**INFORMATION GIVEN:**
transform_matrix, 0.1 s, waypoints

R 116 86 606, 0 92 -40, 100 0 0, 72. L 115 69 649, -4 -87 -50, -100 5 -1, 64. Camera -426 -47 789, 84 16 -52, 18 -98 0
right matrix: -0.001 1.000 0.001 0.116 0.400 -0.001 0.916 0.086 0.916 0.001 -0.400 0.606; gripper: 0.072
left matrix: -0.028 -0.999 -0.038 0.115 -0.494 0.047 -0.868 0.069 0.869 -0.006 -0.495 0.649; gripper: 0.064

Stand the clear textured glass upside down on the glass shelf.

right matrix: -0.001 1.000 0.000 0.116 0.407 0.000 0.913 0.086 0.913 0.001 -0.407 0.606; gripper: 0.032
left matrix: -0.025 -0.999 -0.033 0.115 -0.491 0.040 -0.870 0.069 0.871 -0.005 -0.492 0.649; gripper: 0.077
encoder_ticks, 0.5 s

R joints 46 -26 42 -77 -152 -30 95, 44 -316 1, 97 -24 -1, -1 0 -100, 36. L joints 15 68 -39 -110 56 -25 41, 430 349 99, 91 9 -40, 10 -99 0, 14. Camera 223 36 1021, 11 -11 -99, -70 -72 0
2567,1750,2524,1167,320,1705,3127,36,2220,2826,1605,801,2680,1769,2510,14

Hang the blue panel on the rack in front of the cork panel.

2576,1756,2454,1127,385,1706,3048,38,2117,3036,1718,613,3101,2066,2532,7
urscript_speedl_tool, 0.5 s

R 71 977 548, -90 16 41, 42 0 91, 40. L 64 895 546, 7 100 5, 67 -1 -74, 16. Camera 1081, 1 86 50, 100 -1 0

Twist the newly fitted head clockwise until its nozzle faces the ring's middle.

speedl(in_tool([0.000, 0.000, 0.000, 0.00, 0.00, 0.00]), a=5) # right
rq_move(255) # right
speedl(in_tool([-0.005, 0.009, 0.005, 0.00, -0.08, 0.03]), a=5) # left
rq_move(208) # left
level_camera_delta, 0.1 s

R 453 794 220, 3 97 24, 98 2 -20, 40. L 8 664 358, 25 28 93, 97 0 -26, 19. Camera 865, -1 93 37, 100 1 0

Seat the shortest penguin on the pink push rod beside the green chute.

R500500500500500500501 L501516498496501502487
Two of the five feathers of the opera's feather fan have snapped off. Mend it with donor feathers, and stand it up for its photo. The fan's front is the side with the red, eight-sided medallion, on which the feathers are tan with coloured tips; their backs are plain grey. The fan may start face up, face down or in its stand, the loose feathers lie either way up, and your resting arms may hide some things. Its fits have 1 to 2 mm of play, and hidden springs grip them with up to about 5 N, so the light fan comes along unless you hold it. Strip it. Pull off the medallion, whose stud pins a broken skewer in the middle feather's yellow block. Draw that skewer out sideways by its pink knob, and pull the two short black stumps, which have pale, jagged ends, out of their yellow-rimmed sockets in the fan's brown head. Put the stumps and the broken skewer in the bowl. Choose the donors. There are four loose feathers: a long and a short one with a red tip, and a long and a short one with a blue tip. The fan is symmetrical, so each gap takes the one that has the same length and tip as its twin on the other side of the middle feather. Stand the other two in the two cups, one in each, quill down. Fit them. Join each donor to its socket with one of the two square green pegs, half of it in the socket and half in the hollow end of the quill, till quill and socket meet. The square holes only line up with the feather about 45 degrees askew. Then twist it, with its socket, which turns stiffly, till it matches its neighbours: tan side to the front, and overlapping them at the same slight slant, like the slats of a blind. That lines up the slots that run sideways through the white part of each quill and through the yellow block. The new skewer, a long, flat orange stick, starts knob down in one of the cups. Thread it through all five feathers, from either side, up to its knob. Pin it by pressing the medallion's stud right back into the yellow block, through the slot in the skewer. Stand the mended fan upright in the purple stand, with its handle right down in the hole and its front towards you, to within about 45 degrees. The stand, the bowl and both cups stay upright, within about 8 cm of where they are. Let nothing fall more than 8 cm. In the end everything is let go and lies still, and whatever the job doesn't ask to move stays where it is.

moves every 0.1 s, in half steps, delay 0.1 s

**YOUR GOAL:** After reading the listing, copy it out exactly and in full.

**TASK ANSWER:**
transform_matrix, 0.1 s, waypoints

R 116 86 606, 0 92 -40, 100 0 0, 72. L 115 69 649, -4 -87 -50, -100 5 -1, 64. Camera -426 -47 789, 84 16 -52, 18 -98 0
right matrix: -0.001 1.000 0.001 0.116 0.400 -0.001 0.916 0.086 0.916 0.001 -0.400 0.606; gripper: 0.072
left matrix: -0.028 -0.999 -0.038 0.115 -0.494 0.047 -0.868 0.069 0.869 -0.006 -0.495 0.649; gripper: 0.064

Stand the clear textured glass upside down on the glass shelf.

right matrix: -0.001 1.000 0.000 0.116 0.407 0.000 0.913 0.086 0.913 0.001 -0.407 0.606; gripper: 0.032
left matrix: -0.025 -0.999 -0.033 0.115 -0.491 0.040 -0.870 0.069 0.871 -0.005 -0.492 0.649; gripper: 0.077
encoder_ticks, 0.5 s

R joints 46 -26 42 -77 -152 -30 95, 44 -316 1, 97 -24 -1, -1 0 -100, 36. L joints 15 68 -39 -110 56 -25 41, 430 349 99, 91 9 -40, 10 -99 0, 14. Camera 223 36 1021, 11 -11 -99, -70 -72 0
2567,1750,2524,1167,320,1705,3127,36,2220,2826,1605,801,2680,1769,2510,14

Hang the blue panel on the rack in front of the cork panel.

2576,1756,2454,1127,385,1706,3048,38,2117,3036,1718,613,3101,2066,2532,7
urscript_speedl_tool, 0.5 s

R 71 977 548, -90 16 41, 42 0 91, 40. L 64 895 546, 7 100 5, 67 -1 -74, 16. Camera 1081, 1 86 50, 100 -1 0

Twist the newly fitted head clockwise until its nozzle faces the ring's middle.

speedl(in_tool([0.000, 0.000, 0.000, 0.00, 0.00, 0.00]), a=5) # right
rq_move(255) # right
speedl(in_tool([-0.005, 0.009, 0.005, 0.00, -0.08, 0.03]), a=5) # left
rq_move(208) # left
level_camera_delta, 0.1 s

R 453 794 220, 3 97 24, 98 2 -20, 40. L 8 664 358, 25 28 93, 97 0 -26, 19. Camera 865, -1 93 37, 100 1 0

Seat the shortest penguin on the pink push rod beside the green chute.

R500500500500500500501 L501516498496501502487
Two of the five feathers of the opera's feather fan have snapped off. Mend it with donor feathers, and stand it up for its photo. The fan's front is the side with the red, eight-sided medallion, on which the feathers are tan with coloured tips; their backs are plain grey. The fan may start face up, face down or in its stand, the loose feathers lie either way up, and your resting arms may hide some things. Its fits have 1 to 2 mm of play, and hidden springs grip them with up to about 5 N, so the light fan comes along unless you hold it. Strip it. Pull off the medallion, whose stud pins a broken skewer in the middle feather's yellow block. Draw that skewer out sideways by its pink knob, and pull the two short black stumps, which have pale, jagged ends, out of their yellow-rimmed sockets in the fan's brown head. Put the stumps and the broken skewer in the bowl. Choose the donors. There are four loose feathers: a long and a short one with a red tip, and a long and a short one with a blue tip. The fan is symmetrical, so each gap takes the one that has the same length and tip as its twin on the other side of the middle feather. Stand the other two in the two cups, one in each, quill down. Fit them. Join each donor to its socket with one of the two square green pegs, half of it in the socket and half in the hollow end of the quill, till quill and socket meet. The square holes only line up with the feather about 45 degrees askew. Then twist it, with its socket, which turns stiffly, till it matches its neighbours: tan side to the front, and overlapping them at the same slight slant, like the slats of a blind. That lines up the slots that run sideways through the white part of each quill and through the yellow block. The new skewer, a long, flat orange stick, starts knob down in one of the cups. Thread it through all five feathers, from either side, up to its knob. Pin it by pressing the medallion's stud right back into the yellow block, through the slot in the skewer. Stand the mended fan upright in the purple stand, with its handle right down in the hole and its front towards you, to within about 45 degrees. The stand, the bowl and both cups stay upright, within about 8 cm of where they are. Let nothing fall more than 8 cm. In the end everything is let go and lies still, and whatever the job doesn't ask to move stays where it is.

moves every 0.1 s, in half steps, delay 0.1 s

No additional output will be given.